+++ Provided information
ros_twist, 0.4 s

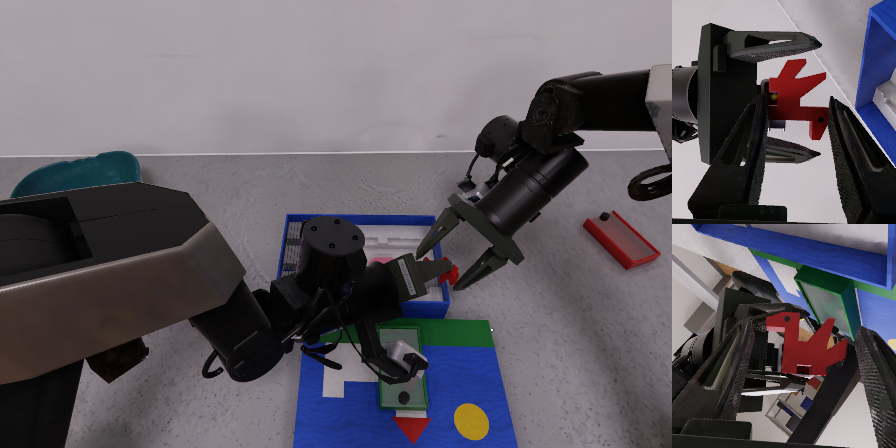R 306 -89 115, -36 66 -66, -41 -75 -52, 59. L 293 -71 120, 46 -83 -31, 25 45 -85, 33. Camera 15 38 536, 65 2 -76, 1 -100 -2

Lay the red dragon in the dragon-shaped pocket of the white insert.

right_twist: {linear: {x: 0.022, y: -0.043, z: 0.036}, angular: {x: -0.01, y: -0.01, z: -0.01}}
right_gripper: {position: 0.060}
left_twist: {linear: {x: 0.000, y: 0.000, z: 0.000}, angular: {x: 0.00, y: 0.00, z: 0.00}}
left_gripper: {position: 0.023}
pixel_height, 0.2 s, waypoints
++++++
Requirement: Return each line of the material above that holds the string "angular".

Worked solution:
right_twist: {linear: {x: 0.022, y: -0.043, z: 0.036}, angular: {x: -0.01, y: -0.01, z: -0.01}}
left_twist: {linear: {x: 0.000, y: 0.000, z: 0.000}, angular: {x: 0.00, y: 0.00, z: 0.00}}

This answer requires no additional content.